К.К.: Это как раз то, что мы постоянно обсуждали с доном Хуаном. По сути, он говорил, что он "остановил мое вращение", я же утверждал, что он "закрутил меня в другую сторону". Обучая меня магии, он давал мне новые очки, новый язык, новый способ видеть и находиться в мире. Я оказался заключенным между моим прежним уверенным представлением о мире и новым его описанием, магией, и прилагал все усилия к тому, чтобы сохранить одновременно новое и старое. Я чувствовал себя совершенно увязшим, как машина, у которой проскальзывает коробка передач. Дон Хуан был в восторге. Он сказал, что это означает, что я скольжу между описаниями реальности - между своим новым и старым восприятием.
В конце концов я увидел, что все мои предыдущие допущения основывались на представлении о мире как о чем-то, от чего я по существу отделен.
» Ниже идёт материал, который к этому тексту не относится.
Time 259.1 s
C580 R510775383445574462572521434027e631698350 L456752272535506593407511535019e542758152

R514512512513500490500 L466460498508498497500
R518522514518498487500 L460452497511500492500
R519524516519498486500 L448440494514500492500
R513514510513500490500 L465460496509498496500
В тот день, когда я на автобусной станции встретил дона Хуана, я был идеальным научным сотрудником, совершенно оторванным от жизни, пытающимся доказать свою несуществующую компетентность в вопросах, связанных с психотропными растениями.
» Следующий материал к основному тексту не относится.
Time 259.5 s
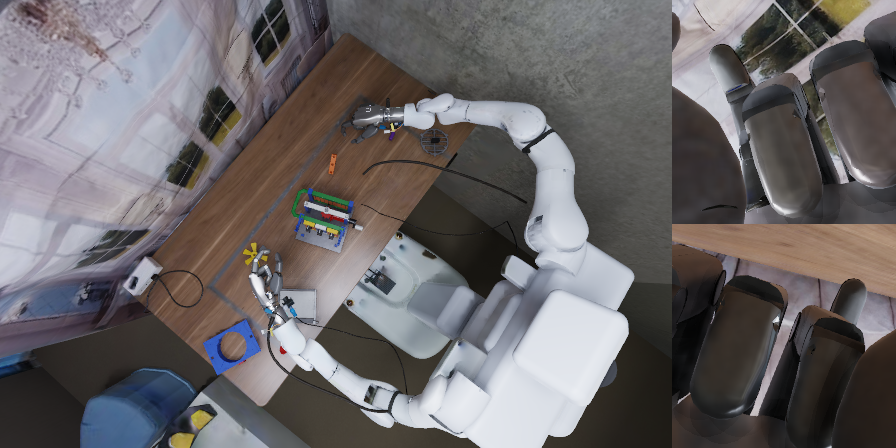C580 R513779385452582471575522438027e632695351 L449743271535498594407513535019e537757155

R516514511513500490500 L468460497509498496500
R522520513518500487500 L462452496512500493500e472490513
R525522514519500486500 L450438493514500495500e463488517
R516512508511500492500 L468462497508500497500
К.Т.: И по иронии судьбы именно дон Хуан позднее ввел вас в мир "Мескалито", зеленокожего духа пейота.
К.К.: Дон Хуан ввел меня в мир психотропных растений в середине моего ученичества, потому что я был слишком глуп и самоуверен, что я, конечно, считал признаком своей искушенности. Я держался за свое обычное описание мира с невероятной силой, убежденный, что только оно является истинным. Пейот помог усилить едва уловимые противоречия в моих интерпретациях, и это помогло мне преодолеть типично западный способ видения мира вне себя и обсудить это с самим собой. Но за использование психотропных средств приходится платить - физическим и эмоциональным истощением. Мне потребовались месяцы, чтобы полностью прийти в себя.
К.К.: Если бы вы могли начать все сначала, сказали бы вы сразу "нет"?
К.К.: Мой путь - это мой путь. Дон Хуан всегда говорил мне: "Делай пассы". Пасс - это не что иное, как преднамеренное действие, предназначенное для накопления силы, которая приходит в результате принятия решения. В конечном счете, вхождение в необычное состояние, которого вы достигаете с помощью пейота или других психотропных растений, - это как раз то, что вам нужно, чтобы охватить всю необъятность обычной реальности. Как видите, путь с сердцем не есть дорога непрерывного самоанализа или мистического полета, это путь привлечения радостей и печалей мира. Этот мир, где каждый из нас связан на молекулярном уровне с любым другим удивительным и динамичным проявлением существования, - этот мир является истинными охотничьими угодьями воина.
К.Т.: Ваш друг дон Хуан учит тому, что существует, тому, как узнать, что существует, и тому, как жить согласно тому, что существует, - онтология, эпистемология и этика. И это заставляет многих утверждать, что он слишком хорош, чтобы быть реальным, что вы его создали из случайно набранных черт в качестве аллегорического инструмента для произнесения мудрых поучений.
К.К.: Утверждение, что я состряпал образ, подобный дону Хуану, звучит нелепо. Я - продукт европейской интеллектуальной традиции и такой образ был бы для меня чужеродным. Реальные факты кажутся более странными: я репортер. Мои книги были признаны необычным явлением, что заставило меня изменить свою жизнь для того, чтобы встретиться с явлениями в положенные для них сроки.
К.Т.: Некоторые из ваших критиков выдвигают довольно злое обвинение, что Хуан Матус иногда говорит скорее как выпускник Оксфорда, чем как индеец. Кроме того, известно, что он много путешествовал, и источники, из которых он черпал свои знания, не ограничиваются его индейскими корнями.
К.К.: Позвольте мне сделать признание: меня приводит в восхищение мысль, что дон Хуан может быть не "наилучшим" доном Хуаном. Но, вероятно, правда и то, что я не являюсь наилучшим Карлосом Кастанедой. Много лет назад я встретил совершенного Кастанеду во время приема в Саусалито, совсем случайно. Там, в центре патио, я увидел красивого мужчину, высокого блондина с голубыми глазами, босого и совершенно прекрасного. Это было в начале 70-х. Он подписывал книги, и хозяин дома сказал мне: "Я рад представить вам Карлоса Кастанеду". Окруженный тесным кругом прекрасных женщин, он был воплощением Карлоса Кастанеды. Я сказал: "Мне очень приятно с вами познакомиться, мистер Кастанеда". "Доктор Кастанеда", - ответил он. Он делал очень хорошую работу. Я думаю, он показывал мне, каким должен быть Кастанеда, идеальный Кастанеда, со всеми выгодами, которые дает его положение. Но время проходит, а я все еще тот Кастанеда, какой я есть, не слишком подходящий для его голливудской версии. Так же, как и дон Хуан.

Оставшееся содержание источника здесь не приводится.